We lingered on top for a few minutes, watching the Cordillera Real turn from gold to red in the setting sun ... reminding us in that fading instant why we'd come. It was 5pm. The mountain was empty. Illimani, Mururata, and the entire altiplano were ablaze in light while Huayna cast a huge, conical shadow for miles. We shed the rope for the last time that day and packed it away. It was time to go down. Tired but refueled, we were eager for another endless night in La Paz and ready for the next Brilliant Plan.
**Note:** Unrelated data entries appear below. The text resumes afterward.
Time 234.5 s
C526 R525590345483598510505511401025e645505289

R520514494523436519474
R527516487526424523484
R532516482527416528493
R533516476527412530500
Danny half-way up the west face of huayana potosi

Editor's note: Andrew and Danny's 21-hour itinerary sorts out as follows:

Depart La Paz: 3:00 am
Arrive trailhead: 4:30 am
Reach base of route: 9:00 am
Reach summit: 5:00 pm
Reach Zongo Pass: 6:30 pm
Mini-mini bus arrives: 9:30pm
Reach La Paz: 11:00pm
Dinner and drinks served: midnight


About the author: Andrew Wexler has been guiding for AAI for over 8 years in Canada, Ecuador, Bolivia, Peru, and Argentina. Aside from time spent writing seriously funny stories about seriously hard mountain climbs, Andrew equally enjoys ice and rock climbing, and he has done numerous big wall routes in Yosemite, Colorado, the Cascades, Patagonia, and the Bugaboos. He is also a keen skier and has spent many days gliding throughout the Canadian and Alaskan backcountry, including several major ski traverses.